近年、人材不足が深刻化しています。特に中小企業では、大企業のようなネームバリューや福利厚生、柔軟な働き方などの提供が難しく、採用が困難になっているのではないでしょうか。
また、採用のプロセスが適切ではなく、採用の途中で離脱されてしまう、内定を出しても辞退されるなど様々な悩みを抱えていることでしょう。
本記事では、
・中小企業の採用課題
・採用課題に対する解決策
・中小企業による採用成功事例
・採用活動の効率化を支援する採用代行サービス
について解説していきます。
採用活動で苦戦されている中小企業の採用担当者さま必見の内容となっていますので、ぜひご一読ください。
株式会社リクルートの調査によると、従業員300人未満の企業の大卒求人倍率は、2021年3月卒〜2025年3月卒まで上昇し続けており、最新2025年3月卒の人材の求人倍率は6.50倍となっています。

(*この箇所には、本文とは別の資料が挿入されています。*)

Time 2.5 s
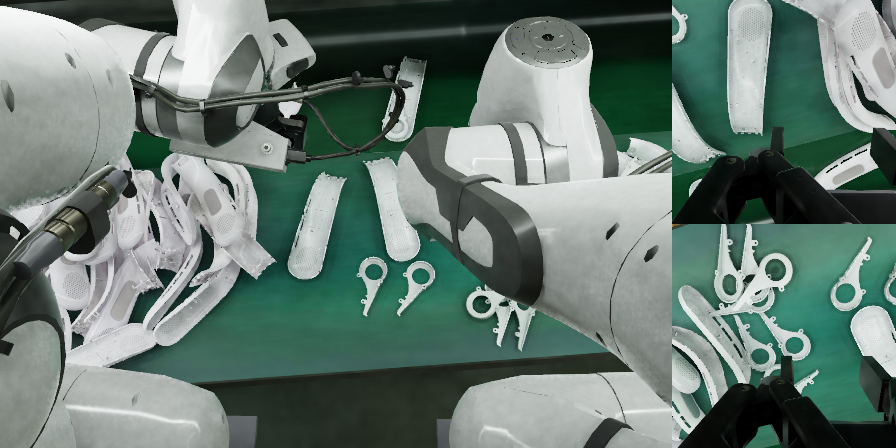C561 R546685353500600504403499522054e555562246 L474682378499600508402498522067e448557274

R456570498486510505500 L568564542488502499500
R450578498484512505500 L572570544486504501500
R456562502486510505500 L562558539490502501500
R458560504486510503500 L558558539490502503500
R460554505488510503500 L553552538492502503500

引用:「第41回 ワークス大卒求人倍率調査(2025年卒)」株式会社リクルート
https://www.works-i.com/surveys/item/240425_recruitment_saiyo_ratio.pdf
そのため、大卒者一人を6,7企業で取り合っている状態であり、企業としては採用難の状況が続いています。
また、中途採用の求人倍率は一般的に1.5倍とも言われており、人材確保は中小企業にとって採用は非常に難しい問題になっています。

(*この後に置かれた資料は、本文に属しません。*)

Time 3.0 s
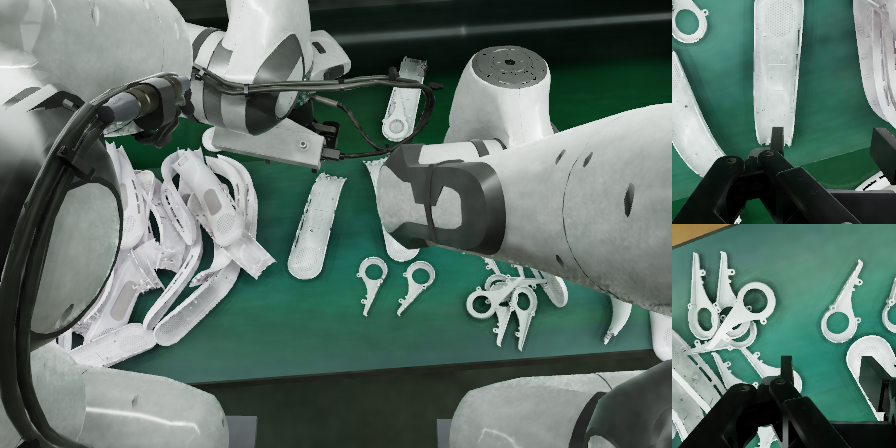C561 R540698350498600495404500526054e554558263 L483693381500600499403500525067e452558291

人手不足により、既に勤務している人材にしわ寄せが起きることで、労働環境の悪化、離職者の増加、企業価値の低下などが起きる可能性があります。
中小企業が直面している採用課題について4つ解説します。
中小企業は、大企業と比較して採用に割り当てられる予算が制限されているため、採用手法の選択肢が限られています。この結果、低コストの人材紹介会社や求人媒体を利用することが多く、適切な採用が行われていない事例が頻繁に見受けられます。
利用可能な予算が少ないことと、採用手法の変更に伴うリスクを負担することが困難であるため、採用戦略を変更することができない状況が続いていると考えられます。
これらの課題を解決するためには、採用予算を効果的に活用し、費用対効果の高い採用手法を見つけ出すことが必要となります。
中小企業は、その知名度により採用活動を展開することが困難であり、求人広告などに予算を割り当てても、他の求人広告に埋もれてしまうことが多く、信頼や興味を得ることができず、応募に至らない事例が頻発しています。
さらに、採用に関する専門知識が不足しているため、求人票の内容やスカウトのメッセージを通じて自社の魅力を十分に伝えることができていない可能性があります。
この結果、採用人数を優先するあまり、目標とする人材とは異なる候補者を採用することになるという問題が生じています。これらの課題を解決するためには、採用戦略の見直しと、効果的な採用手法の導入が求められます。
内定辞退が発生すると、企業は人材の確保が困難となり、採用活動に投じた時間と労力が無益に消費される事態となります。
内定辞退の主な原因としては、以下のような事例が考えられます。
・他の企業からも内定を得ている場合に、その企業を選択し、自社の内定を辞退する
・面接過程などで不安を感じ、結果として内定を辞退する
内定辞退は企業の説明不足や個別の質問への対応不足などが原因となっています。これらの問題を解決するためには、企業側がより詳細な情報提供や個別対応を行うことが求められます。
職場の環境や業務の進行方法など、実際に就業しなければ理解できない事柄が多く存在します。これらは防ぎようのない事象であると言えます。しかしながら、企業が求人活動に多大な時間と費用を投じているにもかかわらず、面接時に求職者からの質問に対して肯定的な回答のみを提供した結果、
・採用された社員と企業との間でニーズの不一致が生じる
・入社後に期待と現実とのギャップを感じてモチベーションが低下し、生産性が低下する
という事態が発生し、採用が成功したにもかかわらず、離職に至る原因となります。
さらに、入社後の教育制度が不十分であることも、新入社員の定着率を低下させる要因となります。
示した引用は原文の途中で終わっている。